124 The Applicant in his statement attests that he told Mr Spokkreeff he made a complaint to the Board before 16 August. This claim is apparently inconsistent with the account given in cross-examination. However, in determining a s 111(1) our task is not to sieve through the Applicant’s evidence and draw conclusions on any apparent inconsistencies. Rather, we are obliged to take the Applicant’s evidence at its highest. On that basis, we conclude that there is some material on which to base a finding that the Club, through Mr Spokkreeff, knew that the Applicant had, or intended to, make a complaint to the Board.
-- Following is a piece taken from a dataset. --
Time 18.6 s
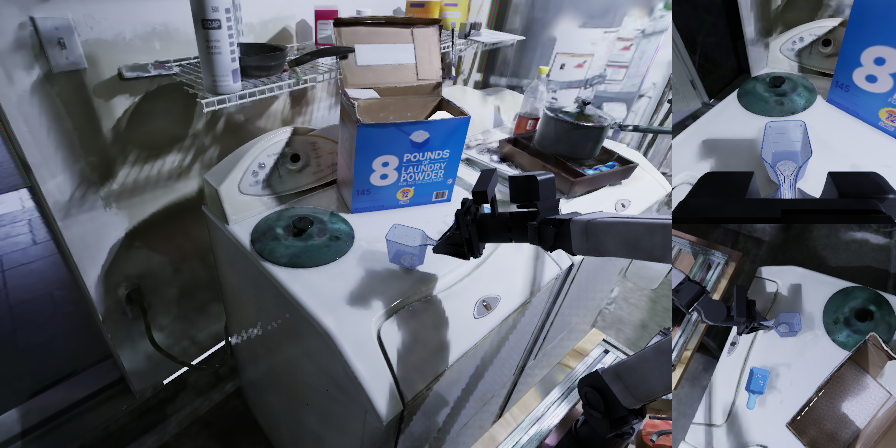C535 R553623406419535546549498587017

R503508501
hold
125 It is not enough that the Applicant point to some evidence that may indicate that the Club, through its officers or employees, knew a complaint of discrimination had been or might be made. There must be some evidence that the Club acted on that knowledge.
126 The stated reason the Respondent took the action it did was that it had legal advice that the annulment of the Applicant’s bankruptcy did not negate the operation of rule 16(b). It may be, on final analysis, that this apparently innocent and plausible explanation is accepted. However, for the purpose of this exercise we are obliged to ask whether there is any evidence to support a finding that the Club acted as it did on the grounds that the Applicant had, or intended to, make a complaint of discrimination. While there is no direct evidence of this, after careful analysis we conclude that there is some evidence that, if accepted, could support such inference being drawn. First, there is evidence that the Club, through Mr Goddall, had knowledge of the bankruptcy since 1997 but took no action until August 2001; second, there is evidence that the Club had before it legal advice that the annulment had voided the bankruptcy; third, there is evidence that prior to 16 August the Applicant told the Club that he intended to take the matter to the Anti-Discrimination Board. The issue would appear to be not whether it was reasonable for the Club to rely on its own legal advice but rather why it took no action earlier, or until this particular time, even though it had known of the fact of the bankruptcy for some time.
127 As we are satisfied that there is some evidence of the four elements necessary to establish a claim under s 50 of the Act, the Respondent’s application in relation to the second complaint must be dismissed.
Orders
1. The application is dismissed.
2. Matter to be set down for hearing at dates to be fixed by the Registrar.